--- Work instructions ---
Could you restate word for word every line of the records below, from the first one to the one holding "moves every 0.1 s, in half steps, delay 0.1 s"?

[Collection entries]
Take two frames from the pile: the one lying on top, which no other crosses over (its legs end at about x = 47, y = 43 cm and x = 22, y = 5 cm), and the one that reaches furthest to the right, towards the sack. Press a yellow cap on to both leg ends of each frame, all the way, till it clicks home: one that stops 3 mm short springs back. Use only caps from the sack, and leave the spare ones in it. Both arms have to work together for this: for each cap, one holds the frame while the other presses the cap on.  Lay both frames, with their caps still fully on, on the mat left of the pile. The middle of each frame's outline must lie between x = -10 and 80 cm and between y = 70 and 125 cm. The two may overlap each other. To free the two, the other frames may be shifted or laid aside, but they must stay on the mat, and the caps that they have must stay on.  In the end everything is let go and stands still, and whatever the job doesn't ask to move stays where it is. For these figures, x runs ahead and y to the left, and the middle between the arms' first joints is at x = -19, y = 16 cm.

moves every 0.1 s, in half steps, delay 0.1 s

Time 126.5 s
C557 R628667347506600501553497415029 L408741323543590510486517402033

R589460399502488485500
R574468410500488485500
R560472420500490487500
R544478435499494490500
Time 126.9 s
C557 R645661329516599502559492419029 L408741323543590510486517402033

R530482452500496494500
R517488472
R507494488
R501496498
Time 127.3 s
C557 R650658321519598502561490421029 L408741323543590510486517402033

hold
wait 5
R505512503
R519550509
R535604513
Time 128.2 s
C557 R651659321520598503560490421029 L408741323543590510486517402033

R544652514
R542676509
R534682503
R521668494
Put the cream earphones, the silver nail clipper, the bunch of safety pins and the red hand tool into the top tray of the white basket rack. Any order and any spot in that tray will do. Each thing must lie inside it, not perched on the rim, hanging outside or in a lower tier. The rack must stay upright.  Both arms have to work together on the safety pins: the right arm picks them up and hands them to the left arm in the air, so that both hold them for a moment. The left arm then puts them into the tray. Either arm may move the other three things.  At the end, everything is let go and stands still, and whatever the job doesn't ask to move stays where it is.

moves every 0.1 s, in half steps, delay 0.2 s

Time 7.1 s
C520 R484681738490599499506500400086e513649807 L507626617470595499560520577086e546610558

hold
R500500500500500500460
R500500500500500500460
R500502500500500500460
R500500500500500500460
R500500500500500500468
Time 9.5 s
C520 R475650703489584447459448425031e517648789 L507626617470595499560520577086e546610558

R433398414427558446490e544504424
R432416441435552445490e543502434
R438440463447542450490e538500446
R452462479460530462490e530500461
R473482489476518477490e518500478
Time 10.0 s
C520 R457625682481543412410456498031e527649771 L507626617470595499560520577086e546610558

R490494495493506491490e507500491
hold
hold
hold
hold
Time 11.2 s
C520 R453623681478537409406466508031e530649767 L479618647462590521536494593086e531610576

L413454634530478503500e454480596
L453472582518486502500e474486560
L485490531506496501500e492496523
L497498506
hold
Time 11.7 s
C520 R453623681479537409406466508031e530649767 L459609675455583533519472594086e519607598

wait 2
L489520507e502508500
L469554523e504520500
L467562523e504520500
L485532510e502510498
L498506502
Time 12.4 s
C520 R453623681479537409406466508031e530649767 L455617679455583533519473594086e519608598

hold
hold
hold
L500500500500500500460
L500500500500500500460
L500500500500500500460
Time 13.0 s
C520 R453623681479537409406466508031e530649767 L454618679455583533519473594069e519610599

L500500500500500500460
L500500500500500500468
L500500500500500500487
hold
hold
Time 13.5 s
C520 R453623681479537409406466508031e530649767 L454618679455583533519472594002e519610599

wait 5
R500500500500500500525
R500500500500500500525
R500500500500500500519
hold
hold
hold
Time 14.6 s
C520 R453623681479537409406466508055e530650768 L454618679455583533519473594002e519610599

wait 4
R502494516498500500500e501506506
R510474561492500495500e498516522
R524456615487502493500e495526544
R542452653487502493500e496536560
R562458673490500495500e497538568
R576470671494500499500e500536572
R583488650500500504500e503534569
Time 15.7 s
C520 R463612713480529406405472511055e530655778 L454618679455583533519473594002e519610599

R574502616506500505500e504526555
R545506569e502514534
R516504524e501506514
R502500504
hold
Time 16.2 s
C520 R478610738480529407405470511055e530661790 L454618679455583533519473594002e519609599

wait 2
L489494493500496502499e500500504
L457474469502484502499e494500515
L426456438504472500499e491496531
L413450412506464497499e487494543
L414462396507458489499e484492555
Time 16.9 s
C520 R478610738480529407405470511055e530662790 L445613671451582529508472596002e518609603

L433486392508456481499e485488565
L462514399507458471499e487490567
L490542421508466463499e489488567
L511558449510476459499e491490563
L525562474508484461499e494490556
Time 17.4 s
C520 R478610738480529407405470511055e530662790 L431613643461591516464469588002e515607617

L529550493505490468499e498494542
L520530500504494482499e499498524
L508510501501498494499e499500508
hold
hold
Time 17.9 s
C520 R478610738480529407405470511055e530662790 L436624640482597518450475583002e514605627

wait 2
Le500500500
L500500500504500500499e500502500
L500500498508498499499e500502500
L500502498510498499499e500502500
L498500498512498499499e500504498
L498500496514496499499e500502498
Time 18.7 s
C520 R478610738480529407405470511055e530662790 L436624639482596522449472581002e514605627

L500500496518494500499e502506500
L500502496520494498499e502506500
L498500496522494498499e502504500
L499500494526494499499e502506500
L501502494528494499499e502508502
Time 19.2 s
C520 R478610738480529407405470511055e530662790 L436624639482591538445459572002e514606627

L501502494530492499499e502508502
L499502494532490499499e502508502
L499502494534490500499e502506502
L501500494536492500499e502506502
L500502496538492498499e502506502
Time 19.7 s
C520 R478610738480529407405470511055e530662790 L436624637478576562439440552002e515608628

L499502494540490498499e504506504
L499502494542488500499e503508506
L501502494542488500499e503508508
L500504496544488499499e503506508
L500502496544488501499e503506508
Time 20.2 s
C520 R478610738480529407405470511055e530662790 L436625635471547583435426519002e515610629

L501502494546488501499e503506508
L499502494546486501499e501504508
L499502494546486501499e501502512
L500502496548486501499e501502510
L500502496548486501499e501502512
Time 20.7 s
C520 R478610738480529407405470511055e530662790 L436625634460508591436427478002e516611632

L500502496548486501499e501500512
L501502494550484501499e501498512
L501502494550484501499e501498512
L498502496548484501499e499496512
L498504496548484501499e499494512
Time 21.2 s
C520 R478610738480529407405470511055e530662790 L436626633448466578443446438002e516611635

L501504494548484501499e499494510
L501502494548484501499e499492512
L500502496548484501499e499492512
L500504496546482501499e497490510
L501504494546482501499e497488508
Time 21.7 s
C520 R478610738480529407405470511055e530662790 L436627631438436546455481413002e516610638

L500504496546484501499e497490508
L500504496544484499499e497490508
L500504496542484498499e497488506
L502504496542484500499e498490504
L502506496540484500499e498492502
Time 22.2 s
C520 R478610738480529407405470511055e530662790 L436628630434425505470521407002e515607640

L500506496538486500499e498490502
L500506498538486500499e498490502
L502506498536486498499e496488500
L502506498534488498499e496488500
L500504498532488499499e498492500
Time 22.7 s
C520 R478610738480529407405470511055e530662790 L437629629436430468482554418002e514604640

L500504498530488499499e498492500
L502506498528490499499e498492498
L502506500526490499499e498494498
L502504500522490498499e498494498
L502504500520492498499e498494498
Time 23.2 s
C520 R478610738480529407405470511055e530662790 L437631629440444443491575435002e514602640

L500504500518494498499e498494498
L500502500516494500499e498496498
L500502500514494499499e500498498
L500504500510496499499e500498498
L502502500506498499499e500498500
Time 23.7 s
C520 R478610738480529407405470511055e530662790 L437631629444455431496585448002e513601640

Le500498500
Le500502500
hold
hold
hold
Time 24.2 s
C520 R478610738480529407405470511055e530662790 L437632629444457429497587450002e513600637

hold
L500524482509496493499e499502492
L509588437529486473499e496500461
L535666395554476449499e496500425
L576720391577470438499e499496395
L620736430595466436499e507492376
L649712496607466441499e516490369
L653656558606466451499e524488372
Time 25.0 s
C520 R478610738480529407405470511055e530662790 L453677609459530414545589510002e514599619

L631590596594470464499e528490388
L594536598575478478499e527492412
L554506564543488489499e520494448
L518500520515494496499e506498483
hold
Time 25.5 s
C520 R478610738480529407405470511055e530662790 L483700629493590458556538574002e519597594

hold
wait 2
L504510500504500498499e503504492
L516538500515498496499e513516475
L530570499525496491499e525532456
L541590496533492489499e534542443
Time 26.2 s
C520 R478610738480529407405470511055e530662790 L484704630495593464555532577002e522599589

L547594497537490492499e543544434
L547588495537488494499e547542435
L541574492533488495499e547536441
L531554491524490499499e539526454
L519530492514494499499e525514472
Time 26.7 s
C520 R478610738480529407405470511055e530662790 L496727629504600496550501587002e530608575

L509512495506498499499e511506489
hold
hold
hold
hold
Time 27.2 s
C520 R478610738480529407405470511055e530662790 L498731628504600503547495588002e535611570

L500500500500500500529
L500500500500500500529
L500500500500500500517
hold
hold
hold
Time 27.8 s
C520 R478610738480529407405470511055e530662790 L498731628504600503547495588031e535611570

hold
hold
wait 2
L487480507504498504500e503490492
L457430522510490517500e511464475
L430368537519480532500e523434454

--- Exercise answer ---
Take two frames from the pile: the one lying on top, which no other crosses over (its legs end at about x = 47, y = 43 cm and x = 22, y = 5 cm), and the one that reaches furthest to the right, towards the sack. Press a yellow cap on to both leg ends of each frame, all the way, till it clicks home: one that stops 3 mm short springs back. Use only caps from the sack, and leave the spare ones in it. Both arms have to work together for this: for each cap, one holds the frame while the other presses the cap on.  Lay both frames, with their caps still fully on, on the mat left of the pile. The middle of each frame's outline must lie between x = -10 and 80 cm and between y = 70 and 125 cm. The two may overlap each other. To free the two, the other frames may be shifted or laid aside, but they must stay on the mat, and the caps that they have must stay on.  In the end everything is let go and stands still, and whatever the job doesn't ask to move stays where it is. For these figures, x runs ahead and y to the left, and the middle between the arms' first joints is at x = -19, y = 16 cm.

moves every 0.1 s, in half steps, delay 0.1 s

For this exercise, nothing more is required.